The Association of Community College Trustees (ACCT) is calling on its members to educate local and state officials on the important role that community colleges play in driving the economy.

At the beginning of its annual Community College Leadership Congress in New York City last month, ACCT President and CEO J. Noah Brown set the tone for the conference, which drew more than 2,000 community college trustees, presidents and leaders.

“Though we face immense challenges, trustees and presidents, you must not be deterred from your mission by the growing threat of state budget cuts that threaten the viability of community colleges,” Brown said. “Community colleges serve as economic engines, strengthening the fabric that binds our communities together—jobs.”

Brown encouraged trustees and presidents to educate their local, state and national business and political leaders so they understand how important two-year colleges are to the economy and that they can serve as an engine to economic recovery. He stressed giving lawmakers and business leaders hard data so they understand that impact:

  • Eighty percent of first responders are trained and hone their skills at community colleges.
  • The colleges deliver economic and workforce development at a low-cost and efficient way that gives taxpayers a $3 return for every dollar invested.
  • They help generate 6 percent of annual economic growth—as much as $34.5 billion in 2006 and 2007—for communities and the nation’s economy.

Two-year colleges are also forging the skilled workforce for emerging industries.

“Community colleges are developing innovative programs to create new jobs by addressing future needs, not just current ones,” said Arthur Anthonisen, ACCT board chair and Orange County Community College (New York) trustee.

The economic downturn was threaded throughout speeches and discussions at the conference. Lynda Stanley, the immediate past ACCT chair and board chair of Brunswick Community College (North Carolina), noted that community college leaders should keep in mind the economy’s impact on their colleges’ poorest students and how critical it is for them to continue with their education.

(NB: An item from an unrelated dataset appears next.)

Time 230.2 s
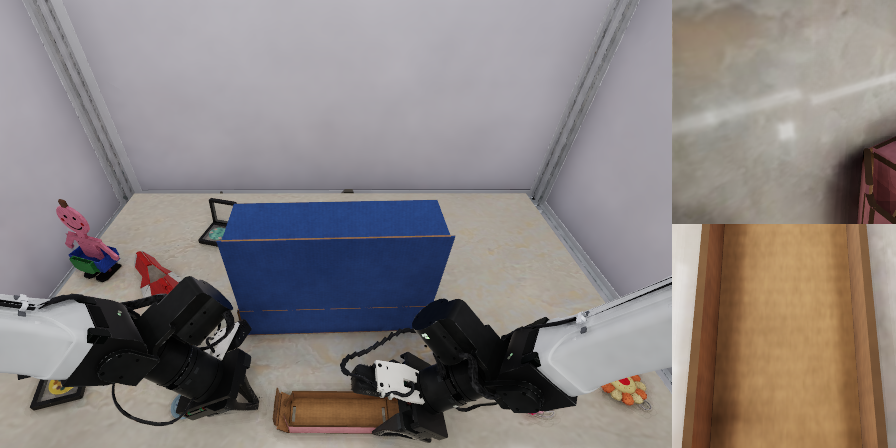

“None of us predicted the current financial crisis. The downturn in the economy is not isolated to the U.S.—it’s a worldwide economic crisis with long-term implications that have yet to be discerned. It's more imperative as leaders, as trustees, to consider the effects of families at the bottom of the income level,” she said.

Community college leaders face stiff challenges, Brown said. Enrollment is already growing at a double-digit pace and will continue to grow as the economy worsens, straining resources at community colleges, he said.

To meet student demands, colleges will have to hire more faculty, administrators and staff, which is particularly difficult as baby boomers plan to retire in record numbers, Brown said.

Another important issue is infrastructure. Many campus facilities are aging and crumbling, requiring an infusion of $100 billion for repairs and new buildings.

It’s especially important to have a voice now as other organizations compete for scarce public resources, several college leaders noted.

“Our job is to communicate,” said Phillip Berry, board vice chair of the City University of New York. “(Lawmakers) need to know when they invest in community colleges, they are investing in national recession insurance. They need to know community colleges are key to this country’s future—economically, socially and psychosocially.”